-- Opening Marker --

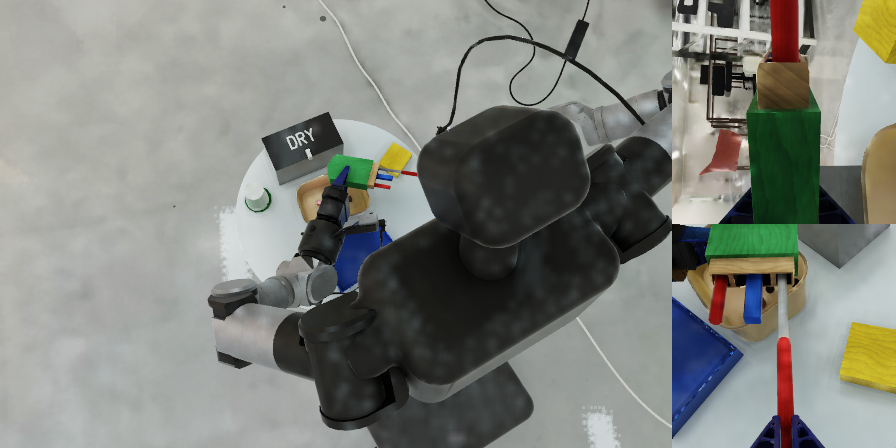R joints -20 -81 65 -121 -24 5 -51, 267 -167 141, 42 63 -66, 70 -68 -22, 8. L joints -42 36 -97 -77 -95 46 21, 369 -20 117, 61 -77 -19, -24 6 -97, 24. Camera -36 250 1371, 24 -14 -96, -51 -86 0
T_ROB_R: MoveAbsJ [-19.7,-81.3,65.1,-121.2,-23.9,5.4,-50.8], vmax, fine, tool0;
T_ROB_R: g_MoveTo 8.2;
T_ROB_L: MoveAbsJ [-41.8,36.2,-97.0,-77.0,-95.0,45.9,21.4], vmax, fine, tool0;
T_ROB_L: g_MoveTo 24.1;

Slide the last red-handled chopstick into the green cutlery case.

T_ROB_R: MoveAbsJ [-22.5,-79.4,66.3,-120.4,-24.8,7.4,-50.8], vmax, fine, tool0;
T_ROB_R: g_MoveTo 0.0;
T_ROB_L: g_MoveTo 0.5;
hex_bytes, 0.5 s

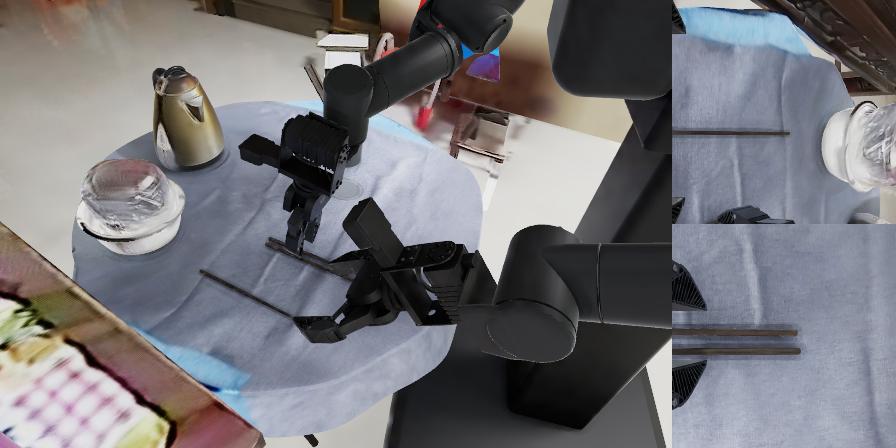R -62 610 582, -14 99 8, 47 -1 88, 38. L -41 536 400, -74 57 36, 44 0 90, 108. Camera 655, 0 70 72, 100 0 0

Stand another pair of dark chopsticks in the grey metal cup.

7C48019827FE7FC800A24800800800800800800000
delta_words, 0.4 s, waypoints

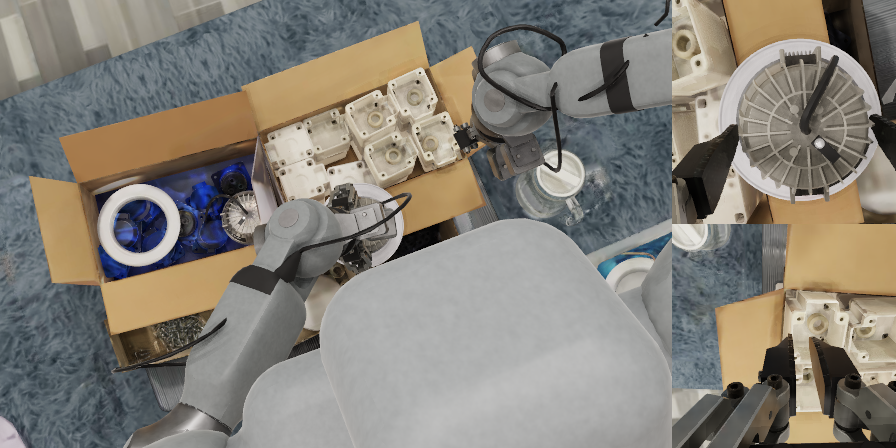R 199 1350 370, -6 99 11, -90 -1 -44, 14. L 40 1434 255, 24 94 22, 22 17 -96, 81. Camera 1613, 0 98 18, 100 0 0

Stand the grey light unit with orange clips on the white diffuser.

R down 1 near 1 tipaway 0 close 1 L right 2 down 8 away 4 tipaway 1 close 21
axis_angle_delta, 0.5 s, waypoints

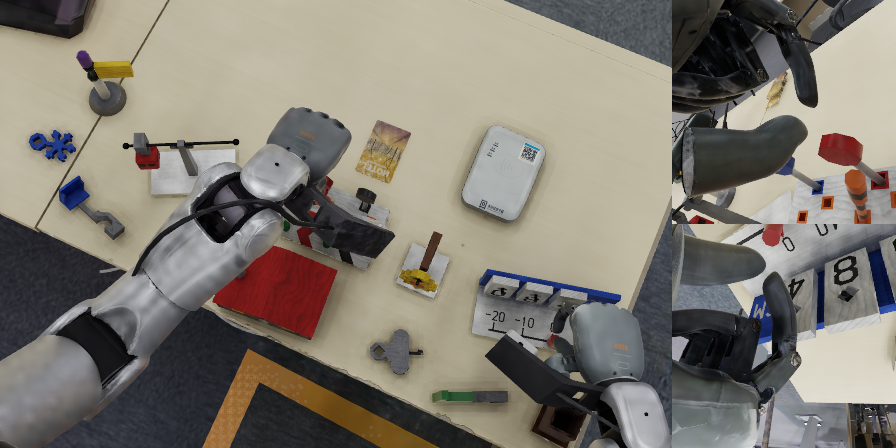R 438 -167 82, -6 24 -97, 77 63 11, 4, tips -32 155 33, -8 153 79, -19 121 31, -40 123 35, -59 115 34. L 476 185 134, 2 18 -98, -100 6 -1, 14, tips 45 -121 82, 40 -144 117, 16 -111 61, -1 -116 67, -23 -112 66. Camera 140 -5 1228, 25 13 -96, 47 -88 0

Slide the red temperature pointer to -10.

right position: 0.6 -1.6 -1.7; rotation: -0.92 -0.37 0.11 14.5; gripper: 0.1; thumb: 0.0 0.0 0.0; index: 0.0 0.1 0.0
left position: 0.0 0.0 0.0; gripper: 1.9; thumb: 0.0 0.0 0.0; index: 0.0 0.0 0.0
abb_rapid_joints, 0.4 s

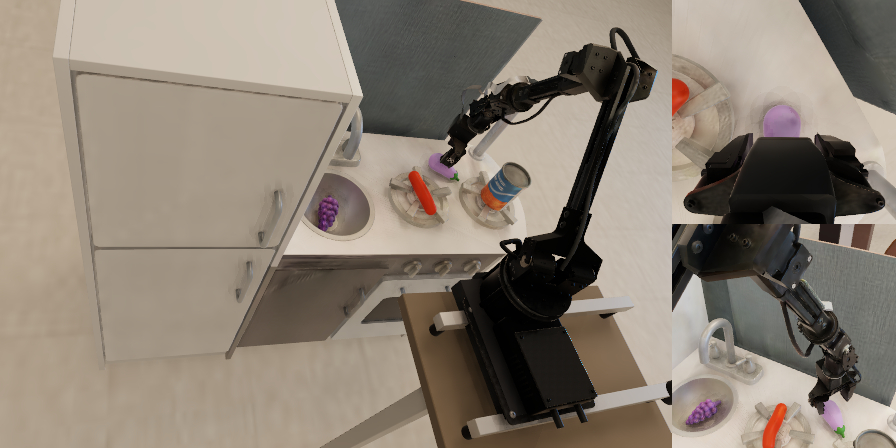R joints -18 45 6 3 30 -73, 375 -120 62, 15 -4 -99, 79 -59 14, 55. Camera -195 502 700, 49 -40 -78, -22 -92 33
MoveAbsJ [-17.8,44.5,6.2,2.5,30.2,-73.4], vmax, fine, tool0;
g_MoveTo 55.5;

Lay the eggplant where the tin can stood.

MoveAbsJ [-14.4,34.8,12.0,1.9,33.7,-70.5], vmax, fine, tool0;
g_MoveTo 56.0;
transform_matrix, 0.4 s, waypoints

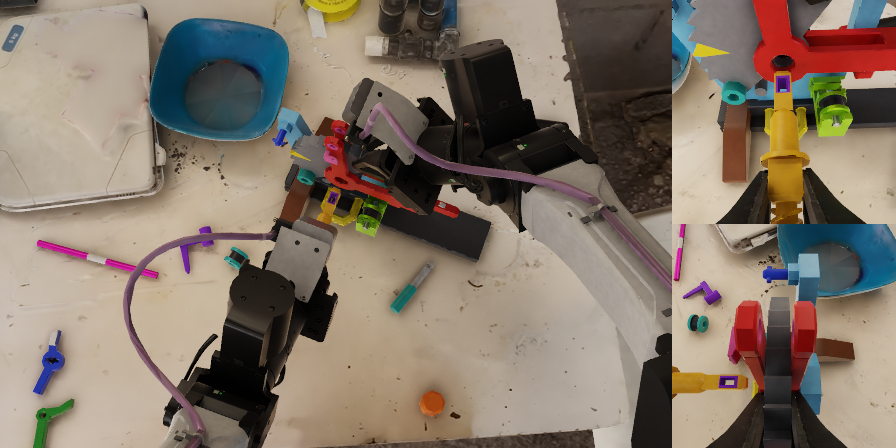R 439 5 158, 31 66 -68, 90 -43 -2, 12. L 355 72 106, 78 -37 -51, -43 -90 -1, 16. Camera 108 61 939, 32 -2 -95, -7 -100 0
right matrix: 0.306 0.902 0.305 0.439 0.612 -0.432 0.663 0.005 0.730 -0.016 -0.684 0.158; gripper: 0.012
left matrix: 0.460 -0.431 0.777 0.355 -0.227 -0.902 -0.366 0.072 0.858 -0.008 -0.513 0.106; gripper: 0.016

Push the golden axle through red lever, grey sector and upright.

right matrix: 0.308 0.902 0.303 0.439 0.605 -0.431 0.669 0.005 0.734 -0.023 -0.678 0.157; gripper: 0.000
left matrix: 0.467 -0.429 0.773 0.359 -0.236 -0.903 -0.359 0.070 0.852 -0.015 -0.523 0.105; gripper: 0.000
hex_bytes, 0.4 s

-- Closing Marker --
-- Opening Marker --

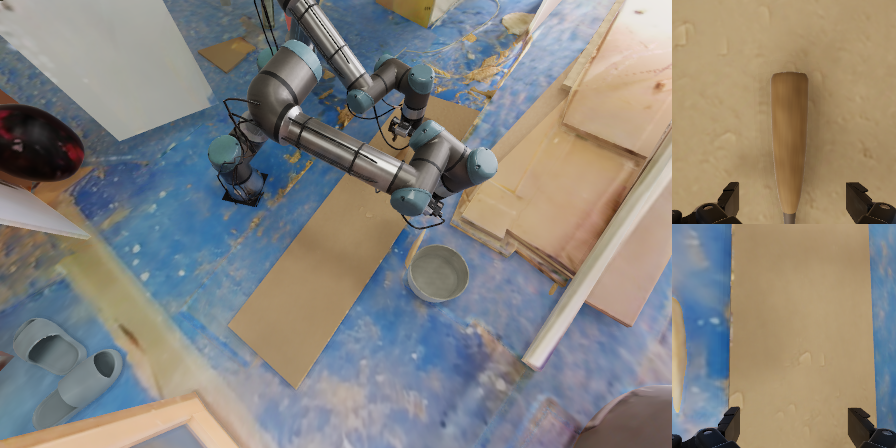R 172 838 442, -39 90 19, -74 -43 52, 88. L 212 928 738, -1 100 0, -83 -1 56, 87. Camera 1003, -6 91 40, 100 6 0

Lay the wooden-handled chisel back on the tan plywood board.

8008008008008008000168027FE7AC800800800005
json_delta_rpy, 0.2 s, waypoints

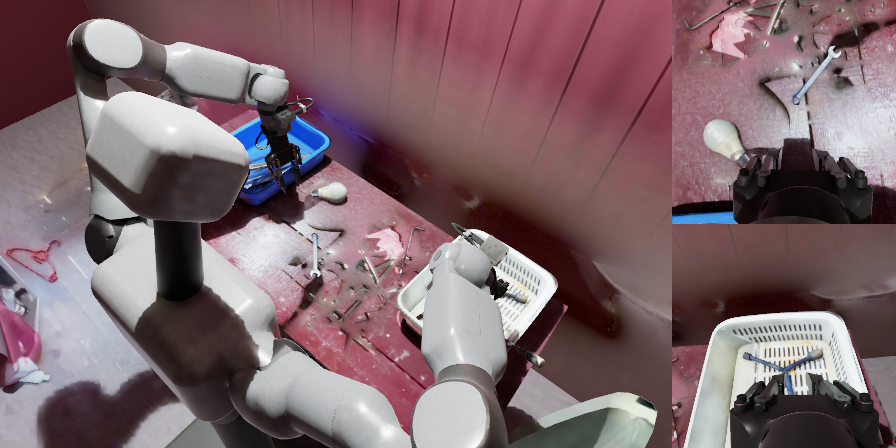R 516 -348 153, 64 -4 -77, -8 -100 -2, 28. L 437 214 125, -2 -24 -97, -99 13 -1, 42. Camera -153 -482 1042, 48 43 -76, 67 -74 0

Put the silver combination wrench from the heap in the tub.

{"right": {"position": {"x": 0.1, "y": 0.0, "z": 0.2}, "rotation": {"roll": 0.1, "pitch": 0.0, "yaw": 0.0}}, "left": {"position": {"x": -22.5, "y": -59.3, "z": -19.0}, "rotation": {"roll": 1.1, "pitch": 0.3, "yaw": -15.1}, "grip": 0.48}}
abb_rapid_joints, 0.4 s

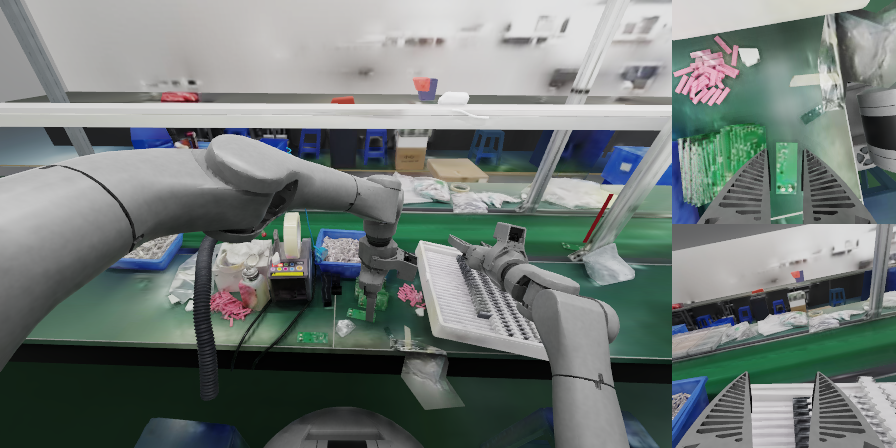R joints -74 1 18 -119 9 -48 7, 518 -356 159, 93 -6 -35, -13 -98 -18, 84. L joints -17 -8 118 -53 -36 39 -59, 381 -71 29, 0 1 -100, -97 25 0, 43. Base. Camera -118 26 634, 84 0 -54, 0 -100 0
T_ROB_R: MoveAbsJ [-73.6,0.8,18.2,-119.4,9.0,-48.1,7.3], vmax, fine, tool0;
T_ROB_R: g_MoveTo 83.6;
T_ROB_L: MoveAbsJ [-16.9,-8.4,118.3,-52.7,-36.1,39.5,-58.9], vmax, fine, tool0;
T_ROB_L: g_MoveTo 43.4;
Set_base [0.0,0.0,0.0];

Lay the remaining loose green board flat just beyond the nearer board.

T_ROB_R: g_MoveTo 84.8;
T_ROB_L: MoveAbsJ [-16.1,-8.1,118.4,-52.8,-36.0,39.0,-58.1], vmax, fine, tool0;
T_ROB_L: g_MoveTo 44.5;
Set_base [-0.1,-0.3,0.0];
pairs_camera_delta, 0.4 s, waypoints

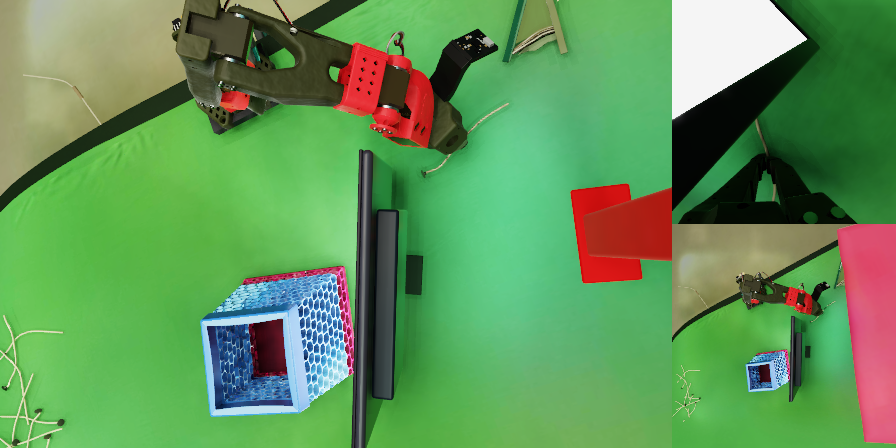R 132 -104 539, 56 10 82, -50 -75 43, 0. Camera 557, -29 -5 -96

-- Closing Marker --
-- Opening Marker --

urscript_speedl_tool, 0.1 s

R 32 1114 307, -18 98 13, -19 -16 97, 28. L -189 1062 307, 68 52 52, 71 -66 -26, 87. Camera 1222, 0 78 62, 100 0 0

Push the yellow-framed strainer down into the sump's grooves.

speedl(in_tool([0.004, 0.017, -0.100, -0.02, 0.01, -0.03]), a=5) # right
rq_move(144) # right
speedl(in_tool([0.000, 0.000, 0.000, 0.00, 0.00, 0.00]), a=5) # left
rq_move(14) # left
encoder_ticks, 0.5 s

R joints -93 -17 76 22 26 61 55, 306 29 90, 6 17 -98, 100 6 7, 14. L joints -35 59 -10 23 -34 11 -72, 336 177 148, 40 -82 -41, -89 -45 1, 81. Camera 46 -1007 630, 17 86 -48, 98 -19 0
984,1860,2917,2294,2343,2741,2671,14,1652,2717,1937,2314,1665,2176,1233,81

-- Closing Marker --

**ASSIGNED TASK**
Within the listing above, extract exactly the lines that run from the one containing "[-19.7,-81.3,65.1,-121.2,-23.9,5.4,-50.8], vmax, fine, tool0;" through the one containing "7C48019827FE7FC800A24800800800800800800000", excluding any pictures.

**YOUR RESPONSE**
T_ROB_R: MoveAbsJ [-19.7,-81.3,65.1,-121.2,-23.9,5.4,-50.8], vmax, fine, tool0;
T_ROB_R: g_MoveTo 8.2;
T_ROB_L: MoveAbsJ [-41.8,36.2,-97.0,-77.0,-95.0,45.9,21.4], vmax, fine, tool0;
T_ROB_L: g_MoveTo 24.1;

Slide the last red-handled chopstick into the green cutlery case.

T_ROB_R: MoveAbsJ [-22.5,-79.4,66.3,-120.4,-24.8,7.4,-50.8], vmax, fine, tool0;
T_ROB_R: g_MoveTo 0.0;
T_ROB_L: g_MoveTo 0.5;
hex_bytes, 0.5 s

R -62 610 582, -14 99 8, 47 -1 88, 38. L -41 536 400, -74 57 36, 44 0 90, 108. Camera 655, 0 70 72, 100 0 0

Stand another pair of dark chopsticks in the grey metal cup.

7C48019827FE7FC800A24800800800800800800000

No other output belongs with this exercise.